The development of a scar has a lot to do with the way it is handled and cared for during the days of its healing process.

Our skin goes through three stages of reparation before a scar is formed.

First, the wound is inflamed, red and sensitive/sore to touch. It can be quite tender during this stage as the scab begins to form.

Second stage is when new tissue begins to develop underneath the scab on the surface.

The third and final stage is the skin rebuilding the inner and outer layers.

Everything that you do during these three stages affects the way in which, and extent to which, a scar will form.

 

Allow it to breathe:

In order to heal, a wound needs to be able to breathe. Keeping it enclosed in bandages is not always the best idea. Furthermore, some creams and oils, including vitamin E products, can clog the area and impede the healing process.

A light bandage is all that is necessary and should not block the wound from air.

 

Avoid water:

Exposing a scab to water for any prolonged period of time allows it to go soggy.
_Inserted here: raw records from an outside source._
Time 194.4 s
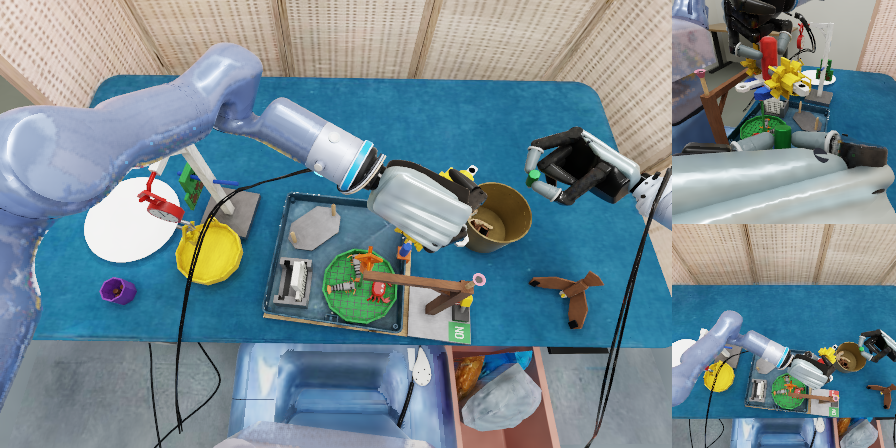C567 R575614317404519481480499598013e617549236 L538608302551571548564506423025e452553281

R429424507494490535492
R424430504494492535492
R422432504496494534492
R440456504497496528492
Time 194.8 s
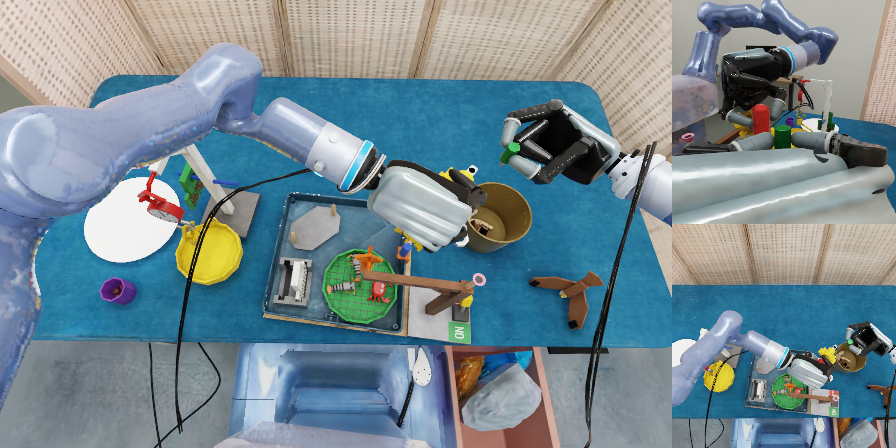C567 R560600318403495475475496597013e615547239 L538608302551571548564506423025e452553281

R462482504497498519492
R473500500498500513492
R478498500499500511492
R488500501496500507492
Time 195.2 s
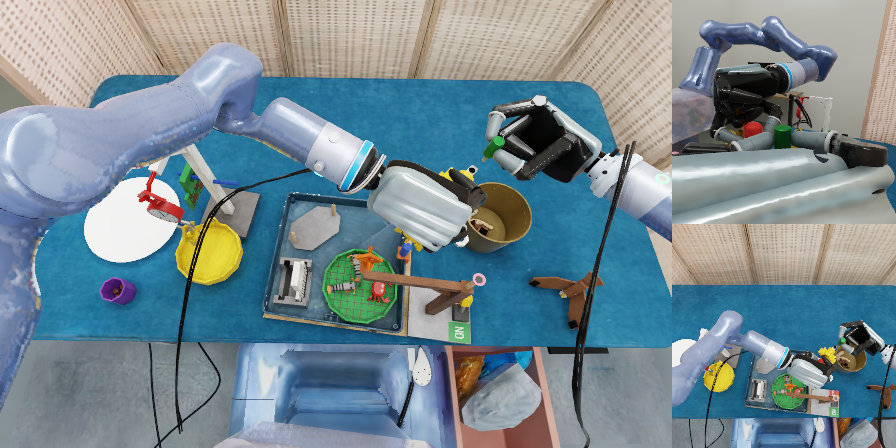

This soften of the scab interrupts to formation of new tissue. Keep wounds away from water or getting wet as much as possible.

 

Keep it hydrated:

If your wound is dry or itchy, apply a very lightweight layer of moisturiser or serum. Those which are packed with anti-oxidants are best as they also speed up the healing process.

The wound heals best when kept moist, not wet, and dryness can lead to scarring.

 

Avoid the sun:

Sun exposure can actually worsen the scarring of a wound. Rather than clogging up the area with sunscreen though, and possibly irritating it further, it’s safer to avoid the sun as much as possible. Cover up or opt for shade to give your body the best opportunity to heal correctly.

 

Do not pick:

No matter how irritated, itchy or just plain tempting it might seem, if you meddle with or alter a scab, you are severely impairing a wound’s healing process. Furthermore, it can worsen any scarring that might have occurred in the first place. Allow the scab to form and leave it to fall off on its own accord; that is the sign of a wound healing in completion.